No, I think they’ll be pets, and while the idea of employing animals as babysitters might seem weird there are so-called “nanny dog” breeds; admittedly it’s more of a stretch to induct wild animals, even tamed ones, into such a role, but with robots to supervise and assist the children as well as some improvement in training techniques and much better identification of good temperament in the animals it’s really not that weird.

Say No to Shrink-Wrapping!

As I said earlier all these beasts will have abundant, vivid, and whimsical feathers on them, and plenty of fat and soft tissue. “Shrink-wrapping”, the late-20th-century trend to depict prehistoric creatures as nothing more than skin and bones, is atrocious and those who depict archosaurs should emphasize the soft-tissue structures that get lost in the shuttle of fossilization. You’d never know that small birds were puffy fuzzballs or that elephants had trunks from their skeletons. We should use our imaginations some.

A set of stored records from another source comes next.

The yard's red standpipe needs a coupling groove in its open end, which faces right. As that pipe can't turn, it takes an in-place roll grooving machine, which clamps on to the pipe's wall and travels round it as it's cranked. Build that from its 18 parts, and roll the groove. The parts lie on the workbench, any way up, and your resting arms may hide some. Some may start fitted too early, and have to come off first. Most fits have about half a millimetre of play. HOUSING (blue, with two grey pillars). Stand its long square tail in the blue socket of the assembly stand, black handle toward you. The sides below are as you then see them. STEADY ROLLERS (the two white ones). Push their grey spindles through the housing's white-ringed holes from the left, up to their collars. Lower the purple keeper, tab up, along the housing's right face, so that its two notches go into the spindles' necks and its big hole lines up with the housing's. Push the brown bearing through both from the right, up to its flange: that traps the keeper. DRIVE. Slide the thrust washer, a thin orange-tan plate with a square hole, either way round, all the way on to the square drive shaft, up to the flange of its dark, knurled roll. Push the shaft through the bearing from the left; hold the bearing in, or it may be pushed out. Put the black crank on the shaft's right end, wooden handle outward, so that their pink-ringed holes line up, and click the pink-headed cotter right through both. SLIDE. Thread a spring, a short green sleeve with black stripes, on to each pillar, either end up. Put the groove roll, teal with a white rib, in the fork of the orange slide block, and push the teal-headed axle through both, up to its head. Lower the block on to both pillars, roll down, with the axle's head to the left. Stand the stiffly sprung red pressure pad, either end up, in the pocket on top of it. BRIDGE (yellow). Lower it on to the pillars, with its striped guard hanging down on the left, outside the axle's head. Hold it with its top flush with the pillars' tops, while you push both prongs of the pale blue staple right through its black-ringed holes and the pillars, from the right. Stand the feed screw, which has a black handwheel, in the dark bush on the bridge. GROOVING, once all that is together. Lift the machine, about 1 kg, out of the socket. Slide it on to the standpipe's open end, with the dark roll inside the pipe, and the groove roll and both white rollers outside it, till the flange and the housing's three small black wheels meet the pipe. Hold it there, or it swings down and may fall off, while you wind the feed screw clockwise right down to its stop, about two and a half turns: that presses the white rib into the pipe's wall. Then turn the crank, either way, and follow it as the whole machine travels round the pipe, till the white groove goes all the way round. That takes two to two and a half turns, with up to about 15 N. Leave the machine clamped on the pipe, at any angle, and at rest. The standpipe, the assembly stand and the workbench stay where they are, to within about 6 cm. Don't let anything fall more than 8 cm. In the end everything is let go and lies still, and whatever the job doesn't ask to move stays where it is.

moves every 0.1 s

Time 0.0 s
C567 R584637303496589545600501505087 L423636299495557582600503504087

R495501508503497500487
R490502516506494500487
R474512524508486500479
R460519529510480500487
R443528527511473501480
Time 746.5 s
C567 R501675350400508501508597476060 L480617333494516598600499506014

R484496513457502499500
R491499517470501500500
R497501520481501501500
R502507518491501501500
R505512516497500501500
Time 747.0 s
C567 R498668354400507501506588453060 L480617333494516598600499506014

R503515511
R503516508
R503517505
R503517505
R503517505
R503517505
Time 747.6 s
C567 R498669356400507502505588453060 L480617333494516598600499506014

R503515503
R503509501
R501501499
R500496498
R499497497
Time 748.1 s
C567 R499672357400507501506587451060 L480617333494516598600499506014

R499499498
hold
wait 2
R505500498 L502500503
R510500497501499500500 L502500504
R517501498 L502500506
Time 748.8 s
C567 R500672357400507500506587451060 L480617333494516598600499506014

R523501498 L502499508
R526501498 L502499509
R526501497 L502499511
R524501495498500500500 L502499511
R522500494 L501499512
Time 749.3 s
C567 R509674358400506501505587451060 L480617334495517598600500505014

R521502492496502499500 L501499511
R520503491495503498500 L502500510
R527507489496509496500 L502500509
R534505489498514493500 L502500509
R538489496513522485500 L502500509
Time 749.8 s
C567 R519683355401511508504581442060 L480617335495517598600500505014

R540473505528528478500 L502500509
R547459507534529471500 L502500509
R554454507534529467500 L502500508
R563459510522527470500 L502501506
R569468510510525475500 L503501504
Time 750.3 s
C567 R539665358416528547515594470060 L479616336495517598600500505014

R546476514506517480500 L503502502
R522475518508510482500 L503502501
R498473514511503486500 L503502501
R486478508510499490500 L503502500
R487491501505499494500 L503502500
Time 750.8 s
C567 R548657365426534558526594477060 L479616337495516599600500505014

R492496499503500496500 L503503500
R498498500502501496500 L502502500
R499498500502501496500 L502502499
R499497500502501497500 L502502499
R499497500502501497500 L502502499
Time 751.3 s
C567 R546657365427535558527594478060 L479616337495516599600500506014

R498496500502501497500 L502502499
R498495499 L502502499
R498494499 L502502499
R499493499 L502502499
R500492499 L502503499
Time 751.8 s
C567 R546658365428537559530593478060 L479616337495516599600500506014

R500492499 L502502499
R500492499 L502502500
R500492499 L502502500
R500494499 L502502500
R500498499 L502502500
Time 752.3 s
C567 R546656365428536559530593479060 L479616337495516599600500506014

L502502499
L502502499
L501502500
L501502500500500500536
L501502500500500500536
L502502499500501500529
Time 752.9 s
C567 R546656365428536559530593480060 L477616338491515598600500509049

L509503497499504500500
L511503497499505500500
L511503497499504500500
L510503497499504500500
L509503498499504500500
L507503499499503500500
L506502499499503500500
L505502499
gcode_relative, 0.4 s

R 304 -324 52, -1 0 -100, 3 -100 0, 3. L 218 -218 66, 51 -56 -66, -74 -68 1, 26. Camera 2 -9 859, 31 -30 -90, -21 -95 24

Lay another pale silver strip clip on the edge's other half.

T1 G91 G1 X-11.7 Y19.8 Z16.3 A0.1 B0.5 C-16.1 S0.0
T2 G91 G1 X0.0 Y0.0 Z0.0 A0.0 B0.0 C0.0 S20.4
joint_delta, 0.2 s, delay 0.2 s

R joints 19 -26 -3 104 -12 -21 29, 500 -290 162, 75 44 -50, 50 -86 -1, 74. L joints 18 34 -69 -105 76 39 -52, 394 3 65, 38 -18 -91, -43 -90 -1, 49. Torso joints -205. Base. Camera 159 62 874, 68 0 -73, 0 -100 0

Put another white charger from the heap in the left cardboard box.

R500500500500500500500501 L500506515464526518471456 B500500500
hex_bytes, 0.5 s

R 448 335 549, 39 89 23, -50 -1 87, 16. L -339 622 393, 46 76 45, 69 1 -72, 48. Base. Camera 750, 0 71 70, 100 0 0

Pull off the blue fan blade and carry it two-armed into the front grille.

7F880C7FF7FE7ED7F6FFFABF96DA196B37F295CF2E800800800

Last but not least, let’s keep in mind that archosaurs don’t just include dinosaurs and birds. Pterosaurs are also archosaurs, as are crocodilians, the latter of which has a much more stereotypically reptilian appearance. In the marine realm, plesiosaurs are an entirely separate reptilian lineage from the archosaurs, and the mosasaurs are squamates, the same lineage that produced lizards and snakes.

Huge Alien Snakes? Ooh…

Speaking of snakes, lately I’ve become quite interested in their means of locomotion, how an alien world that was dominated by slithering creatures, in particular ones that were huge, with at least one variety being sapient, might be very interesting; it’s been suggested that such creatures might become dominant on worlds with very high gravities, though the most plausible scenario might be a bit more random than “high gravity=snake world”.

I considered introducing giant alien talking snakes into my leading girl’s lifestyle, but that would make the atmosphere much creepier than I wanted. Perhaps I’ll include a creepy snake girl in a different story.

Conclusion

Anyway, I guess this post was a bit of a rambling, but I wanted to share my thoughts on this topic while they were still fresh in my mind and I was enthusiastic about them, and that is sort of the point of a blog, isn’t it? I guess an increased willingness to write and publish such posts is why my rate of posting has become so torrid recently, but I think my readers are enjoying seeing the more “raw” output as much as I am enjoying writing it, so it’s all good!

If you found any of this interesting I encourage you to surf the Web and do a deep dive on the dinosaurs and other ancient reptilians; it’ll be worth it, believe me.